These limitations highlight the need for optimized imaging protocols, specialized transducer designs, and advanced compensation strategies to improve image quality and enhance the utility of ultrasound in preclinical cerebrovascular studies [8,12,13,14,15].

In this context, plane wave imaging has emerged as a key technique for enabling ultra-fast acquisitions and efficient use of large apertures. By transmitting unfocused waves across the entire array, this method allows for rapid capture of cerebral blood flow dynamics with high temporal resolution [16].

Although plane wave imaging can generate an image from a single transmission, it tends to produce significant sidelobes and reduced image quality compared to focused beam techniques. These artifacts can be mitigated by compounding multiple images acquired at different transmission angles, thereby enhancing overall image fidelity. In linear arrays, typical angle sets range from 3 to 30, while 2D arrays commonly use configurations spanning from $5\times 5$ to $11\times 11$ angles. Determining the optimal number of transmission angles requires experimental validation or simulation to balance image quality and acquisition complexity [9,12,17].

However, volumetric imaging still presents significant technological challenges in terms of aperture design. Achieving apertures large enough to ensure high spatial resolution is difficult, especially at high frequencies. Maintaining half-wavelength element spacing to avoid grating lobes conflicts with the need to transmit sufficient acoustic energy into the medium and to ensure adequate element sensitivity. This constraint forces the use of very small elements, which typically exhibit low radiation efficiency and high electrical impedance, further complicating transducer design and signal transmission. As a result, the number of parallel channels required often exceeds the capabilities of current electronic systems and the system tends to operate with low efficiency.

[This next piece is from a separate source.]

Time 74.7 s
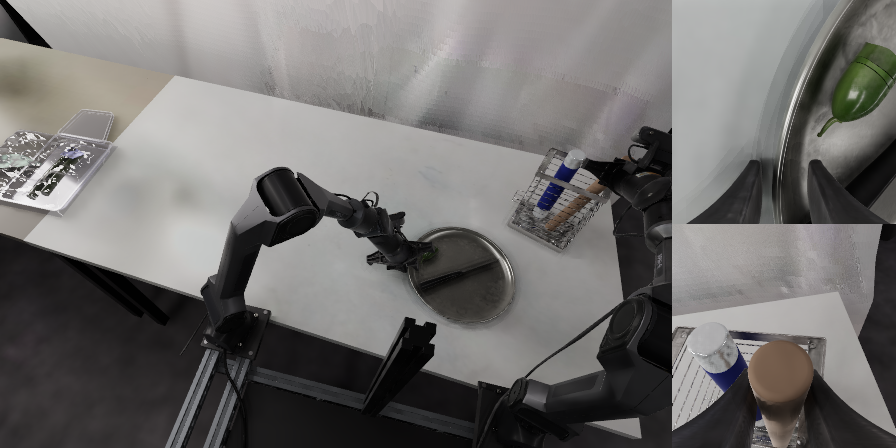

To address these challenges, there is a growing trend toward the development of transducers with larger elements [13,18]. Most research efforts rely on large-scale 2D ultrasonic arrays with $32\times 32$ elements (15 MHz, BW = 70%), featuring inter-element spacing of approximately $3\lambda$, which represents the largest commercially available aperture (Vermon S.A.). However, due to the element size, these systems have limited steering capabilities and are complex to operate. Moreover, controlling such a large number of elements in parallel is technically demanding. Nowadays, several systems that can manage up to 256 channels simultaneously have emerged, often relying on complex multi-system configurations. Unfortunately, this introduces incompatibilities with the plane wave imaging modality.

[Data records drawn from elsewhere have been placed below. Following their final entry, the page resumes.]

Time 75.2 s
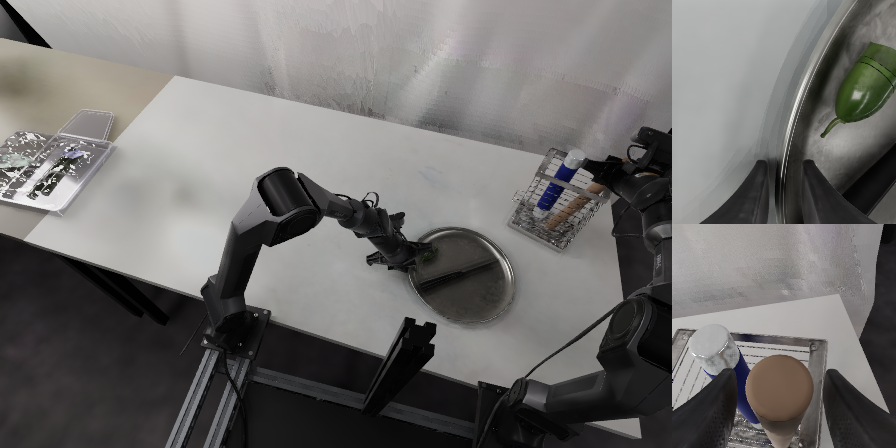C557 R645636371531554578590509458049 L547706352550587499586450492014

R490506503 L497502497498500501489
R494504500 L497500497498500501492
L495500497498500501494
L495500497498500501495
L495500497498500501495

This work explores the implementation of a volumetric imaging system based on plane wave transmission using large apertures, while operating with a reduced number of active elements for preclinical imaging in small animal models. Specifically, using a $32\times 32$ array with $3\lambda$ element spacing, we investigate the contribution of individual elements to image formation in the extreme near field, as well as their limitations in beam steering. Based on these findings, we propose a solution that employs 256 active elements to generate plane wave images by leveraging the spatial diversity of the transmit aperture, rather than relying on beam deflection, to enhance image quality. This work focuses on the emission part of the process, particularly on the suppression of artifacts caused by the flat front on the received signals. This approach also enables system-level optimizations that improve data encoding and reduce the data throughput between the acquisition system and the beamforming and processing unit.

2. Materials and Methods

The intended application focuses on stroke research and aims to develop analytical tools for tissue characterization, anatomical structure identification, and cerebrovascular system analysis in rat models (see Figure 1). The project is currently in its early stages, prior to experimental work, during which we are defining the instrumentation, evaluating its operability, and identifying the necessary adaptations for the specific application.

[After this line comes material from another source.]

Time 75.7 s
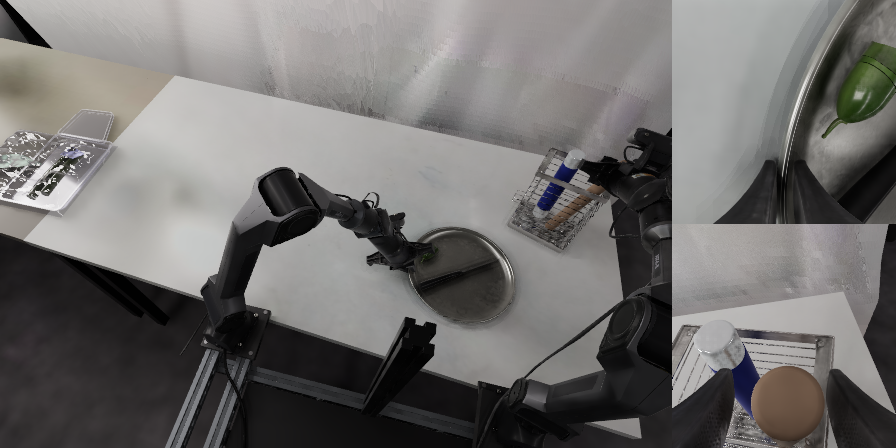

The rat brain has an approximate volume of $1765{\mathrm{mm}}^3$, with a length ranging from 2 to 2.5 cm and a depth between 1 and 1.5 cm. From an ultrasound perspective, it presents several challenges: high-frequency imaging is required to resolve small anatomical structures, the tissue is highly attenuating, and the skull acts as a barrier that is difficult to penetrate [19]. In this context, it is essential to position the transducer as close as possible to the region of interest to minimize attenuation effects. However, this may place the transducer in a region where its performance is suboptimal. Additionally, working with small animals introduces practical constraints. Although several studies address this type of application and describe positioning and coupling mechanisms, few provide details on array operability [20,21]. In anatomical imaging mode, image quality is limited, and large volumes of data combined with complex post-processing are often required to accurately reconstruct cerebrovascular structures.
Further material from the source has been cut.